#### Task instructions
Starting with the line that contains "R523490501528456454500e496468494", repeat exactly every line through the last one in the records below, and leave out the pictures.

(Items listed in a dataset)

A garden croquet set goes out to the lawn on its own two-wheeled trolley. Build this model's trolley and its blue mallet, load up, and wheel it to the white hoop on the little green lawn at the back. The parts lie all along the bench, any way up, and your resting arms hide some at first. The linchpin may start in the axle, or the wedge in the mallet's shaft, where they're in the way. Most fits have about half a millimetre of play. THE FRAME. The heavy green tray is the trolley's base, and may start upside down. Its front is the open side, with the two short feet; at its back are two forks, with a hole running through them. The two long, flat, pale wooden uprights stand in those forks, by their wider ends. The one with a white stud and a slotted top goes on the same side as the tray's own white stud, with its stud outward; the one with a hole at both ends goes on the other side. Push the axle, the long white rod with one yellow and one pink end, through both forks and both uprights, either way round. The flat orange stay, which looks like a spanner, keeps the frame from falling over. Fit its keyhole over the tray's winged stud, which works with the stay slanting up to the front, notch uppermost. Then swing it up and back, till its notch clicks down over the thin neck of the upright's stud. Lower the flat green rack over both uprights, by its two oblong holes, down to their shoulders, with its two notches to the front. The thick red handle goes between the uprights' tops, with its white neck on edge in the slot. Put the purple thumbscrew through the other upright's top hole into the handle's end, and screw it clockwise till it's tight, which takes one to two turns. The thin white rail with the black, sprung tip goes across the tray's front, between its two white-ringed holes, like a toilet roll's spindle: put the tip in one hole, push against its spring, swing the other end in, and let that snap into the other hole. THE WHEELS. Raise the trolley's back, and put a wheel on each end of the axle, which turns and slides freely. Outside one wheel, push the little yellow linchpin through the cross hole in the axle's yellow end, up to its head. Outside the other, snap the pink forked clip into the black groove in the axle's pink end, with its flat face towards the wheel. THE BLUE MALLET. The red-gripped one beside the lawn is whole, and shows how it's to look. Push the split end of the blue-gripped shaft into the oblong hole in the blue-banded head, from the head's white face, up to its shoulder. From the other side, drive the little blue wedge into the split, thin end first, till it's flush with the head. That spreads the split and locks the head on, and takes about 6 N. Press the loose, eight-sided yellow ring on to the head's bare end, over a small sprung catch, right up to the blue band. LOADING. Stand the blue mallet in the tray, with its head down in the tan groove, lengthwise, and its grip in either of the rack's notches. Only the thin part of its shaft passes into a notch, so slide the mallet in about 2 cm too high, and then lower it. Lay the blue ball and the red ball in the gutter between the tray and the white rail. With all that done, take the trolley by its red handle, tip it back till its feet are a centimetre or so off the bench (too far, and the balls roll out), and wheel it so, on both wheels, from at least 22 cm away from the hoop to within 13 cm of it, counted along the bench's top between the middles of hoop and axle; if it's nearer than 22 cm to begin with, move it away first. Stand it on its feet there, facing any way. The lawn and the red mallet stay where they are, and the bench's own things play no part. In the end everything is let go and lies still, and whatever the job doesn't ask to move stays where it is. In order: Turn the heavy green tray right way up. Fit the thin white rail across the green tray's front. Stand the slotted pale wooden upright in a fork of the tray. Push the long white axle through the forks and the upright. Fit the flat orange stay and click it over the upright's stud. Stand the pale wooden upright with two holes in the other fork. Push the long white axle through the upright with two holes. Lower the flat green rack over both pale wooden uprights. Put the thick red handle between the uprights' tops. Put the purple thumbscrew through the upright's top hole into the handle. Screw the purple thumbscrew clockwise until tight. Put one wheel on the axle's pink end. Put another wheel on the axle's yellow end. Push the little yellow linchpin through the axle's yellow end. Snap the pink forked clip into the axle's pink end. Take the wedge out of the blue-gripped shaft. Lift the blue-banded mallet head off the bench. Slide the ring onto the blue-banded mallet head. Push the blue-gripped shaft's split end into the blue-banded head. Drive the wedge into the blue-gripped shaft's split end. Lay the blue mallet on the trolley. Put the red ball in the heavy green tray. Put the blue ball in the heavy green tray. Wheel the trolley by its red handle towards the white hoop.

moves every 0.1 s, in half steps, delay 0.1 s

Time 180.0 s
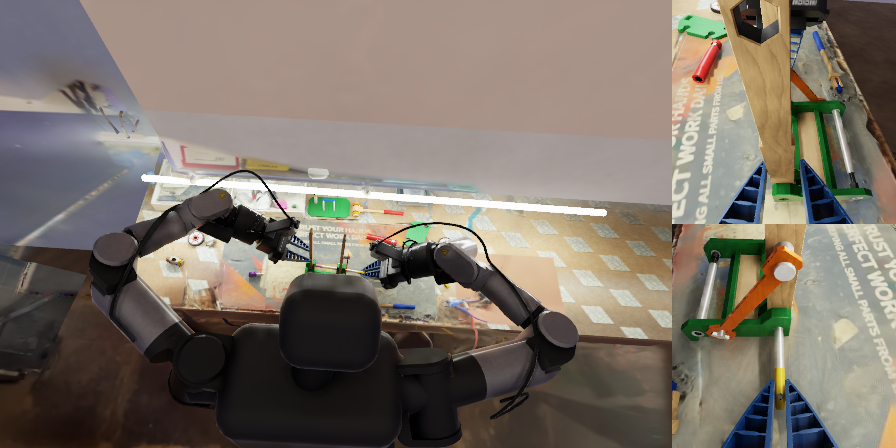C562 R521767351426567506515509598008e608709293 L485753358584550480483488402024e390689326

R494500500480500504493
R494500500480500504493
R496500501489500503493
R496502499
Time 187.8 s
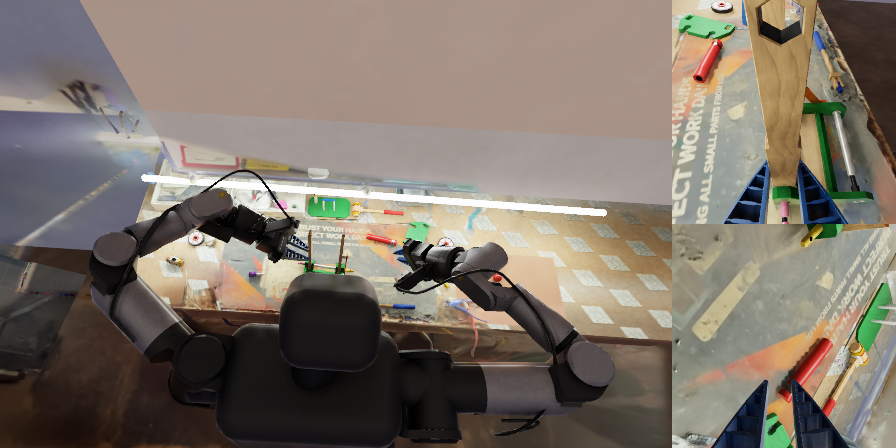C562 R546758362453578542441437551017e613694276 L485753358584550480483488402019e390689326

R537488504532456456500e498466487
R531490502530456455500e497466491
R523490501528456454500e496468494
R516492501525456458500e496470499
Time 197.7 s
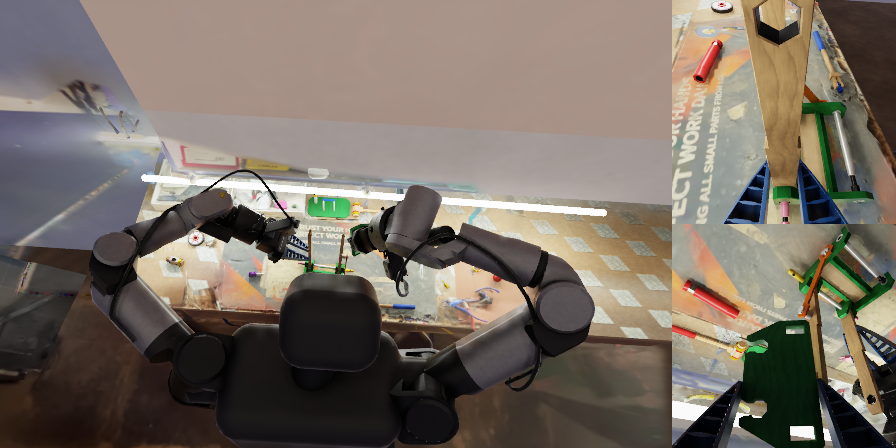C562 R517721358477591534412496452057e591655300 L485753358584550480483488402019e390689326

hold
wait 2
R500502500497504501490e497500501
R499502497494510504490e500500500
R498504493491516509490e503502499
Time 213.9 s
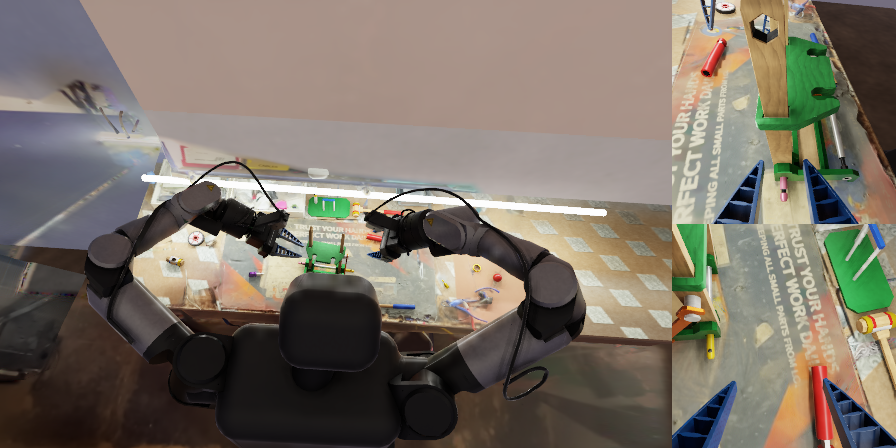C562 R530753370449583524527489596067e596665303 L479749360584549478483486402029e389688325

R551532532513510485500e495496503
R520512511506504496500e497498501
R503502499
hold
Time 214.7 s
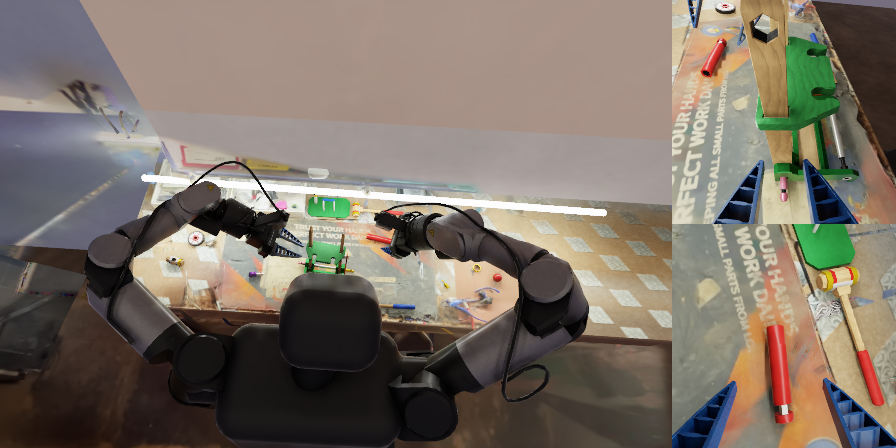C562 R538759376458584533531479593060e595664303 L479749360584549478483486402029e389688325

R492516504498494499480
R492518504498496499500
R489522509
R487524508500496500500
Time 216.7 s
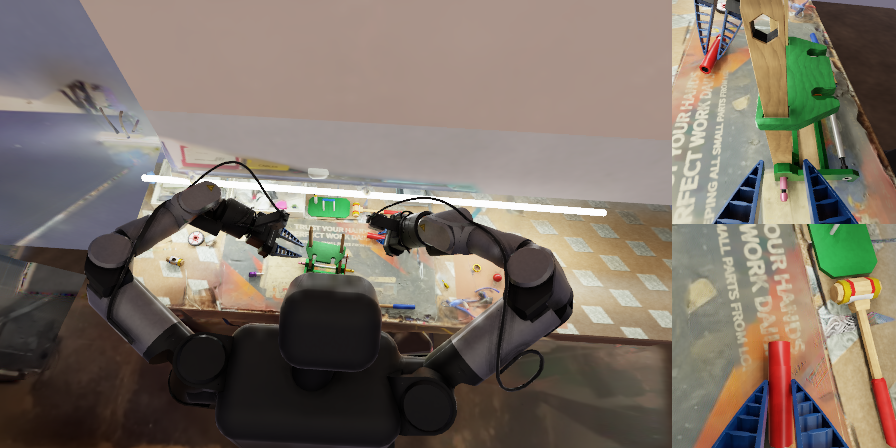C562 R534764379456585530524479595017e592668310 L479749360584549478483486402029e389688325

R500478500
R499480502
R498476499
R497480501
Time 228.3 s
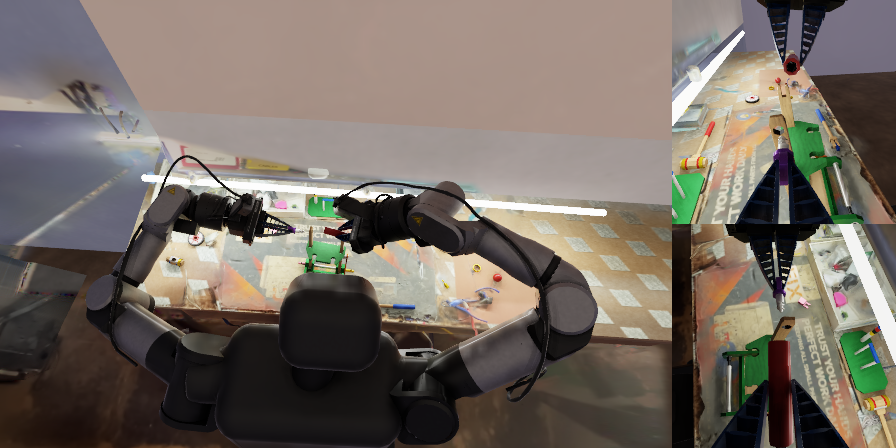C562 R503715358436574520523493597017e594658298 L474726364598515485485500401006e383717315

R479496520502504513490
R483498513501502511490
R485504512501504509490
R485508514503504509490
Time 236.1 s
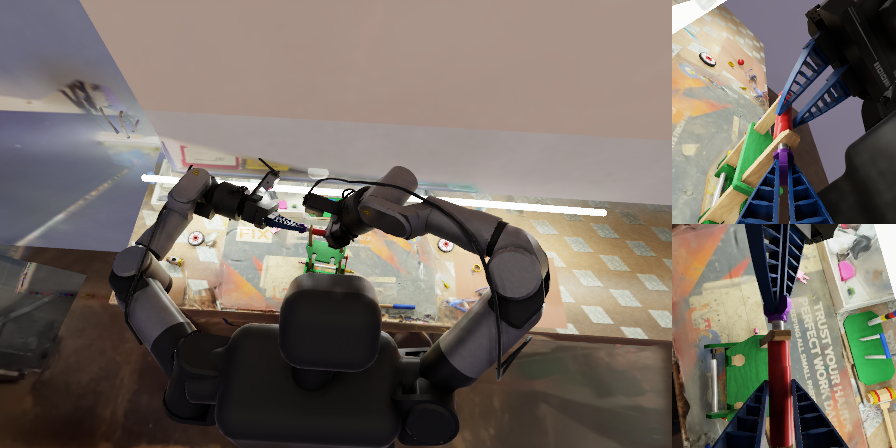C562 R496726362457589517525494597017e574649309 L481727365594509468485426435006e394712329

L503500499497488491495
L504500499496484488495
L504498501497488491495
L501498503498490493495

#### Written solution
R523490501528456454500e496468494
R516492501525456458500e496470499
Time 197.7 s
C562 R517721358477591534412496452057e591655300 L485753358584550480483488402019e390689326

hold
wait 2
R500502500497504501490e497500501
R499502497494510504490e500500500
R498504493491516509490e503502499
Time 213.9 s
C562 R530753370449583524527489596067e596665303 L479749360584549478483486402029e389688325

R551532532513510485500e495496503
R520512511506504496500e497498501
R503502499
hold
Time 214.7 s
C562 R538759376458584533531479593060e595664303 L479749360584549478483486402029e389688325

R492516504498494499480
R492518504498496499500
R489522509
R487524508500496500500
Time 216.7 s
C562 R534764379456585530524479595017e592668310 L479749360584549478483486402029e389688325

R500478500
R499480502
R498476499
R497480501
Time 228.3 s
C562 R503715358436574520523493597017e594658298 L474726364598515485485500401006e383717315

R479496520502504513490
R483498513501502511490
R485504512501504509490
R485508514503504509490
Time 236.1 s
C562 R496726362457589517525494597017e574649309 L481727365594509468485426435006e394712329

L503500499497488491495
L504500499496484488495
L504498501497488491495
L501498503498490493495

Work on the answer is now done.